The two largest casualties were Celox Networks Inc. of Southboro, the recipient of $155 million in venture capital, which closed in December, and Cereva Networks Inc., which attracted $106.4 million in venture capital and closed in June. Both created new technologies that, ultimately, companies did not want or need.

But the list also includes dot-coms such as Furniture.com, founded in Worcester; software companies such as LifeTecNet of Westboro, and even a furniture-delivery company, NationStreet Inc. of Westboro.

Five years after the venture capital boom began, hundreds of Central Massachusetts residents have seen high-paying dream jobs slip through their hands; investors are absorbing losses that far outpace those on less risky investments, and the entrepreneurs who started the companies are wondering how so much cash was spent so quickly.

At the same time, savvy business people are scouring bankruptcy courts for the kernels of innovation, hopeful that a patent snagged at a huge discount may spark the next big thing.

Economist Joseph A. Schumpeter coined a phrase to describe such a cycle: creative destruction.
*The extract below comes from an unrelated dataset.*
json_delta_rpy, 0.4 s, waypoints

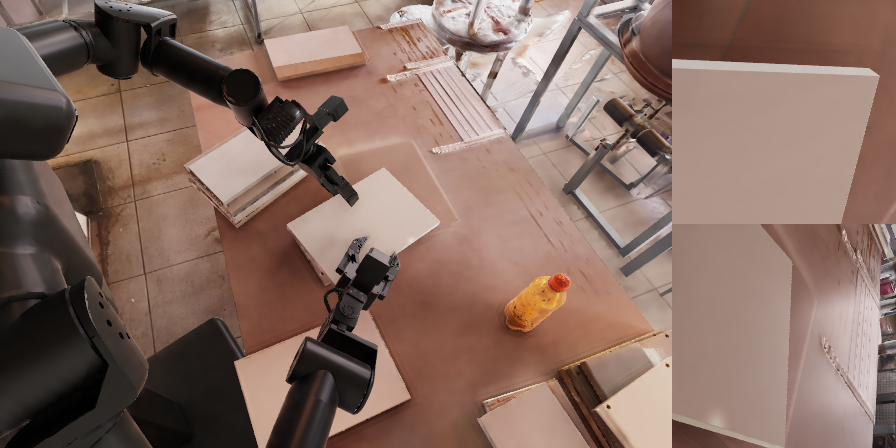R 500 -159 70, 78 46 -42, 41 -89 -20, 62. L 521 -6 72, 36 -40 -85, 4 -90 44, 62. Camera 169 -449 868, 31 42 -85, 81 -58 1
Progress in capitalism occurs, he believed, only through failure and change.

“That's what we're living through right now, and it's not very comfortable,” said Michael D. Granoff, a Worcester native and founder of Pomona Capital of New York, a private-equity fund. “From the ashes, though, I expect to see a whole new set of pretty interesting companies.”

What follows is a look at how the largest investment of venture capital in history -- both nationally and in Central Massachusetts -- has affected those directly involved in the great venture boom at the turn of the century.

It is an accepted principle of the venture capital industry that, out of every 10 companies financed, one or two will succeed, three or four may be sold at a modest profit and the rest will fail.

A study by VentureOne found that 20 percent of the companies that received venture financing during 1999 and 2000 are out of business. That percentage will likely surpass 50 percent by the end of year, according to VentureOne.

Few venture investors like to own up to their failures, however. “It's always been a public secret that the VCs have a lot of money in troubled companies, but they don't want anybody to know about it, because then they can't raise any more money,” said A. Larry Lindsey, managing director of SageGroup Strategies of Northboro, which helps troubled companies find financing and manage turnarounds.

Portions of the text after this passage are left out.